Zero-Shot Object Goal Visual Navigation With Class-Independent Relationship Network

TL;DR

The paper addresses zero-shot object goal visual navigation, where targets are unseen during training. It proposes Class-Independent Relationship Network (CIRN), which builds a target-agnostic state from object detections and semantic similarity to the target, then uses a Graph Convolutional Network to model object relationships followed by an LSTM with an Actor-Critic policy for action selection. A key contribution is decoupling navigation capability from target features, enabling robust zero-shot generalization across cross-target and cross-scene settings in AI2-THOR. Results show CIRN outperforms state-of-the-art zero-shot baselines, with code available for reproduction. This work advances practical embodied AI by reducing reliance on target-specific training data and improving generalization to unseen objects.

Abstract

This paper investigates the zero-shot object goal visual navigation problem. In the object goal visual navigation task, the agent needs to locate navigation targets from its egocentric visual input. "Zero-shot" means that the target the agent needs to find is not trained during the training phase. To address the issue of coupling navigation ability with target features during training, we propose the Class-Independent Relationship Network (CIRN).

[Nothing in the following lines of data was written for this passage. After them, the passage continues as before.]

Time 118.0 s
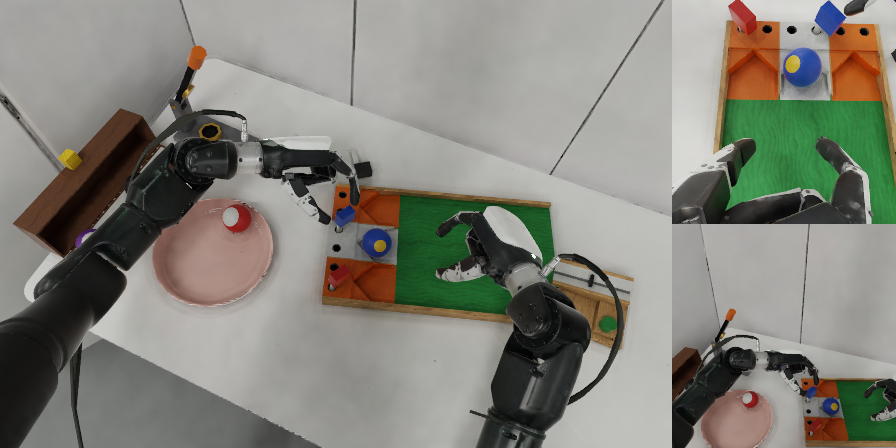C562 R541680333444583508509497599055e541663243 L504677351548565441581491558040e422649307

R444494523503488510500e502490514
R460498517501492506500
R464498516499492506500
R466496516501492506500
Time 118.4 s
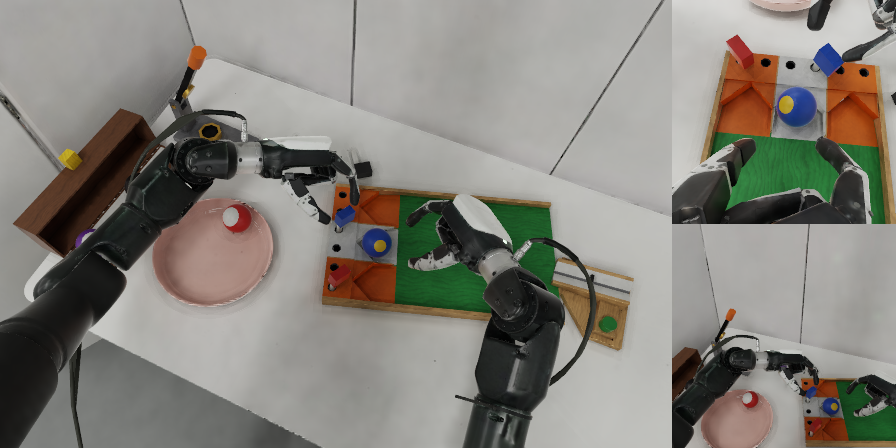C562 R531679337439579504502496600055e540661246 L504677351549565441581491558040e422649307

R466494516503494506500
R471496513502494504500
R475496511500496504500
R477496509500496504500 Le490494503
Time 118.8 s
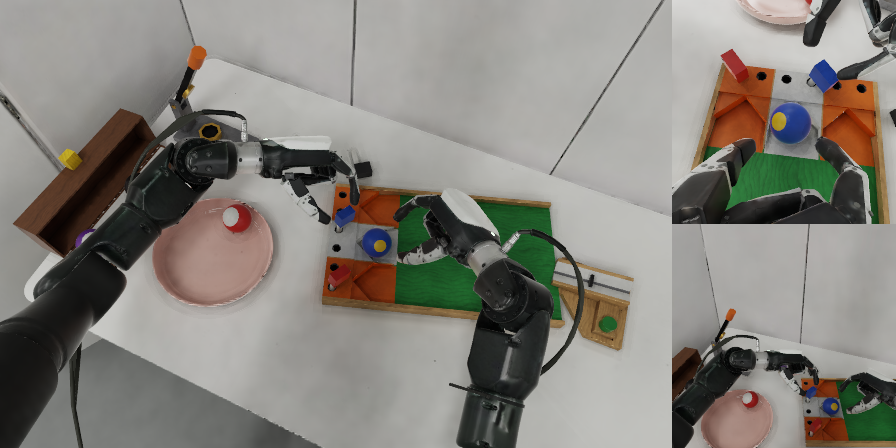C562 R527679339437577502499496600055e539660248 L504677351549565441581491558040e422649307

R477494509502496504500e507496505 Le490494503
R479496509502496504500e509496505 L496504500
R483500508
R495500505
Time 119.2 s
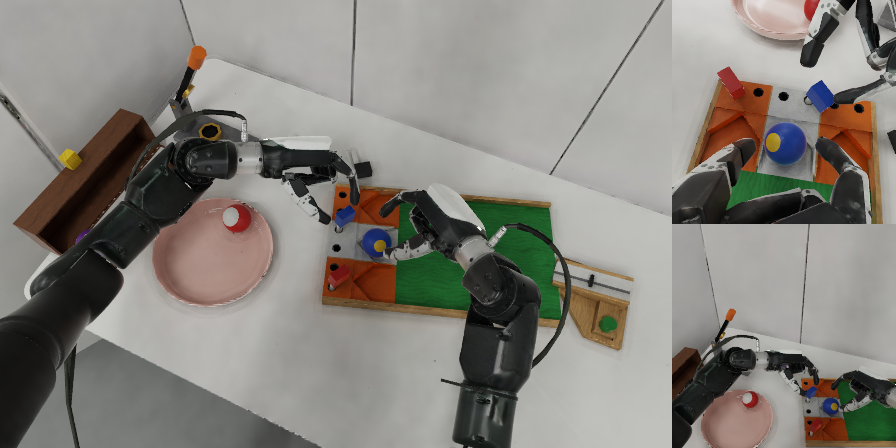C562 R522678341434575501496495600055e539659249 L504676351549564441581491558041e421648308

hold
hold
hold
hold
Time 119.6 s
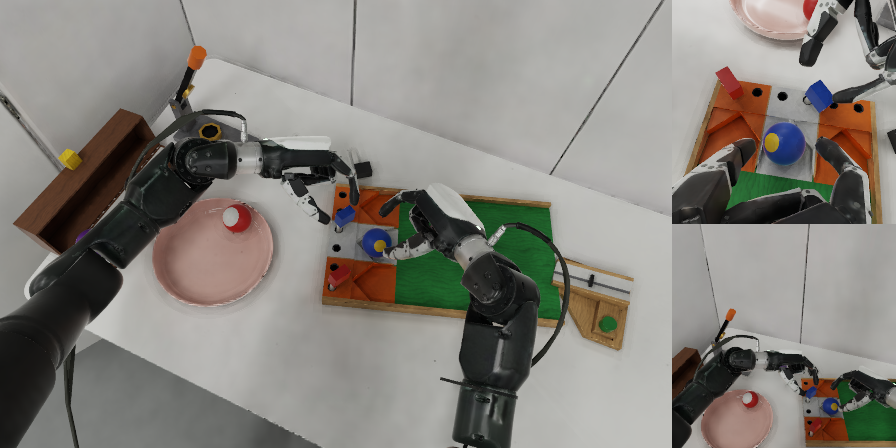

This method combines target detection information with the relative semantic similarity between the target and the navigation target, and constructs a brand new state representation based on similarity ranking, this state representation does not include target feature or environment feature, effectively decoupling the agent's navigation ability from target features. And a Graph Convolutional Network (GCN) is employed to learn the relationships between different objects based on their similarities. During testing, our approach demonstrates strong generalization capabilities, including zero-shot navigation tasks with different targets and environments. Through extensive experiments in the AI2-THOR virtual environment, our method outperforms the current state-of-the-art approaches in the zero-shot object goal visual navigation task. Furthermore, we conducted experiments in more challenging cross-target and cross-scene settings, which further validate the robustness and generalization ability of our method. Our code is available at: https://github.com/SmartAndCleverRobot/ICRA-CIRN.
Paper Structure (7 sections, 1 equation, 2 figures, 5 tables)

This paper contains 7 sections, 1 equation, 2 figures, 5 tables.

Figures (2)

  • Figure 1: The motivation of this method is to decouple the navigation ability of the agent from the navigation target, as shown in the above figure. The red marked object in the figure represents the navigation target, the yellow marked other object, the numbers on the bounding box refer to the semantic similarity between this object and the navigation target, the navigation target in the left figure is the toaster, and the navigation target in the right figure is the Laptop. Although the test environment and the test target are different from the training, However, in the state set by CIRN, is not contain the feature of the object or environment, and the difference between the two is only in spatial location and semantic similarity.
  • Figure 2: Architecture Overview: The model receives input consisting of object detection information for different classes within the field of view, as well as their semantic similarity to the target, sorted in descending order according to semantic similarity. This input processes through the GCN module before being fed into the LSTM network. The LSTM module is responsible for extracting and retaining past action information. Ultimately, an actor-critic network is used to generate actions.